It happened after he found the balance.
After days—maybe weeks—of resisting the pull, guiding fragments of his soul into harmony with the fragile body of the girl below, Michel had finally done it.
He hadn't cured her. He hadn't saved her.
But he had given her enough balance to survive.
By guiding her inner light downward, letting the soul feed the flesh with gentleness, he had stabilized her flickering existence. The storm within had calmed, for now.
And then… she slept.
Not the twitching, shallow rest of a sick infant.
But something deeper.
A surrender of soul.
A dream.
Michel felt it instantly.
A subtle shift in the current that flowed between them.
A release.
And as she exhaled—not in breath, but in spirit—part of him was pulled away.
He didn't resist.
Not this time.
<<<< o >>>>
The world around him was made of silence.
Not absence—substance.
A silence so complete, it felt like it had shape and gravity.
The light was colorless, or perhaps all colors diluted into grey.
The air was neither warm nor cold. There was no sun, no sky, only a diffuse glow that clung to everything like breath on a mirror.
Michel stepped forward.
He did not float here.
He walked, or something close to it.
Each step felt like moving through memory—slippery, but real enough.
"What is this…?" he whispered, though no sound came.
The ground beneath him was smooth. Not stone. Not soil. Not cloud.
He looked around and saw… nothing. Until he looked again—and saw her.
Hinata.
Not the girl from stories.
Not the imagined figure from his grandchildren's laughter.
This was her as she was now—a fragile infant, only months old.
Small. Soft. Curled up on a bed of mist that had taken the shape of grass.
She looked peaceful here.
Untouched by the fever that haunted her physical self.
Her breath rose and fell like a wave made of light.
Michel knelt beside her.
She didn't stir.
He reached out—instinctively—and paused just before his hand could brush her hair.
There was no need to touch her.
He felt her soul radiating outward. Pure. Dense. Already shimmering with the weight of a Grey Soul—too soon, too fast.
"So this is where your light hides..."
And then he felt something else.
Beyond the grey mist, in the far distance, colors moved.
Shifting shapes. Sounds without sound.
It was as if another world spilled into this one, dripping in fragments.
Dreams she didn't yet understand. Emotions without names.
And Hinata, even in her sleep, seemed aware of it.
She stirred.
Her eyes did not open.
But her tiny hand reached toward him, blindly, and touched the space where his knee might have been.
"She knows I'm here…"
Michel remained still, letting her fingers rest in nothingness.
A warmth bloomed in the center of this silent plane.

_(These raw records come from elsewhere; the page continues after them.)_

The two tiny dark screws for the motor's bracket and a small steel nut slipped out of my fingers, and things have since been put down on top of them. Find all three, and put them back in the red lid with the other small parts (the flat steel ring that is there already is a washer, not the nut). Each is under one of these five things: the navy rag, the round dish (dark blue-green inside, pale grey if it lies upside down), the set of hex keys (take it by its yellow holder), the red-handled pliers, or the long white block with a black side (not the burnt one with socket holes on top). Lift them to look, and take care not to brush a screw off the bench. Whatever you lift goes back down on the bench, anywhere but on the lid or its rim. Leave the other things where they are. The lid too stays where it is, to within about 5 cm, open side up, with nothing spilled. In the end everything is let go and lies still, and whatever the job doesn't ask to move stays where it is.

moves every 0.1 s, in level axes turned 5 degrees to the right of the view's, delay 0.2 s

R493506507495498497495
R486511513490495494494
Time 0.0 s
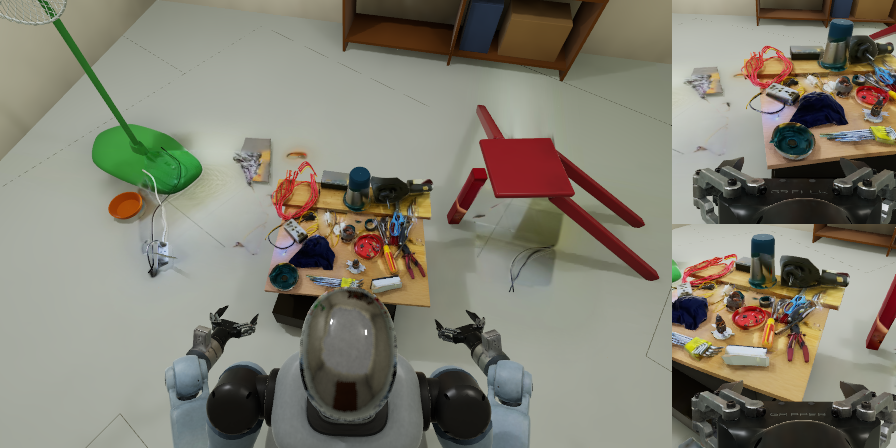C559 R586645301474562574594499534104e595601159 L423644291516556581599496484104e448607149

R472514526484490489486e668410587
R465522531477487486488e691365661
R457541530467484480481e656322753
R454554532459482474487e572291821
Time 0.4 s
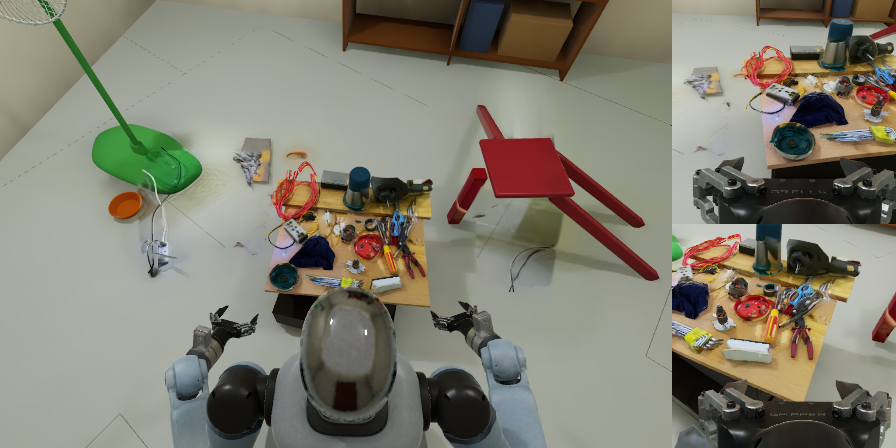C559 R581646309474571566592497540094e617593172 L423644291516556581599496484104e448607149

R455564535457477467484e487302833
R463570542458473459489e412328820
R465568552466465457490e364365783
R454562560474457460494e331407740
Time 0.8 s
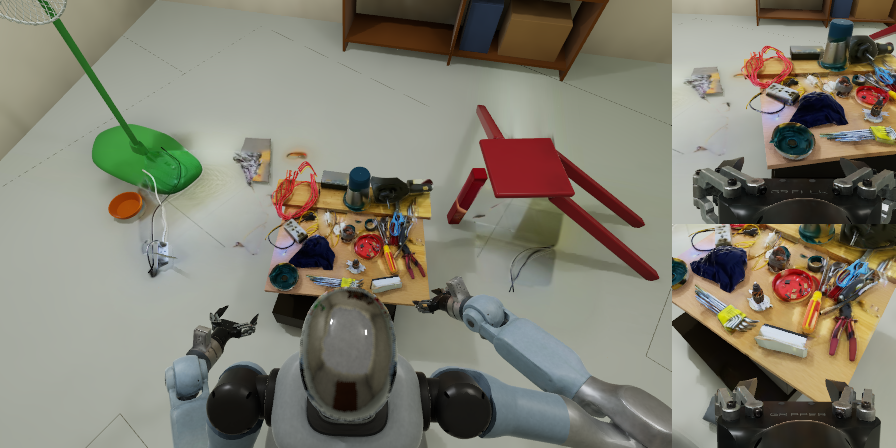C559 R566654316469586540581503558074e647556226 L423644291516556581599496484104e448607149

Not from her. From within him.
He closed his eyes—not because he had to, but because it felt right—and remembered.
Tatami.
Wood.
Laughter.
The snap of cloth on cloth, the scent of sweat and incense.
His dojo.
And when he opened his eyes… he didn't summon it, yet it was there. A response. A reflection. The world forming not from his will, but from the bond they now shared.
Only the outline.
Only the frame.
No walls. No roof. Just the memory of shape.
But it was there, as if summoned by remembering.

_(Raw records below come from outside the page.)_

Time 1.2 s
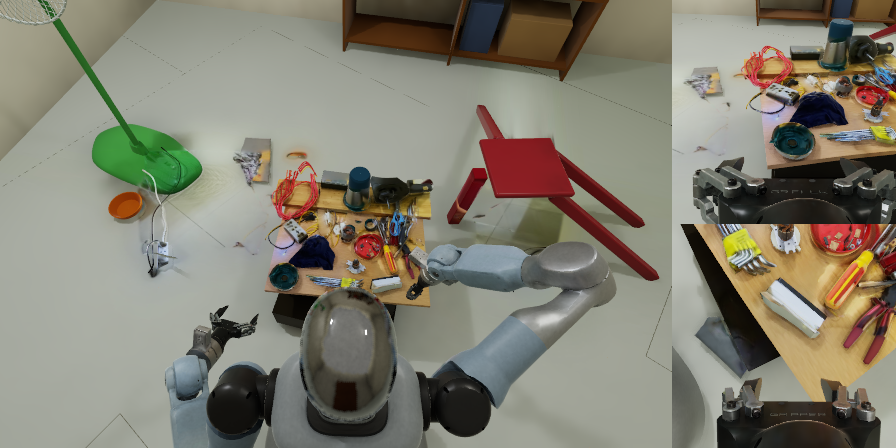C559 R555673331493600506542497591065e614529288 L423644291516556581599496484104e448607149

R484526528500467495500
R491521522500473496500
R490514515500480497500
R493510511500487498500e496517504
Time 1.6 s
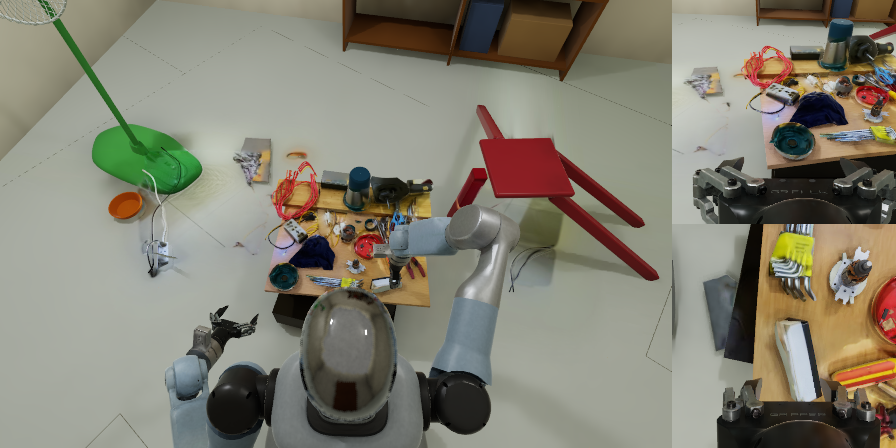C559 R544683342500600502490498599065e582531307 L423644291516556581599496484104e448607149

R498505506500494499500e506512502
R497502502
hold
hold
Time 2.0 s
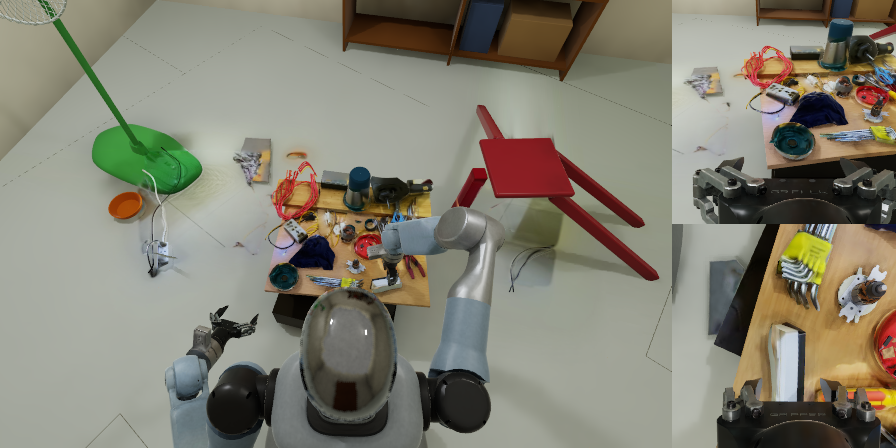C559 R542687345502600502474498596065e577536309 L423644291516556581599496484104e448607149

It was not dream. Not memory. It was something between—something born of soul, not mind.
And beside him, the infant soul of Hinata smiled in her sleep.
Not knowing that this place—the mist, the echo of a dojo—would become her first sanctuary.
<<<< o >>>>
Then… it ended.
The silence vanished like mist pulled by wind.
Michel's awareness snapped back into the plane he never truly left.
The weight returned—sudden, overwhelming, real.
His arms locked in place, his soul braced, the force between him and Hinata pressing inward again.
The light within her body still flickered.
The balance still teetered.
His presence still threatened to consume her if he ever faltered.
And yet… something was different.
Something in him—stronger.
Something in her—calmer.
"She reached for me," he thought.
"Even if she doesn't remember."
He adjusted his stance—spiritual or not—and let the silence within him rise again.
He was still holding the line.
But he was no longer holding it alone.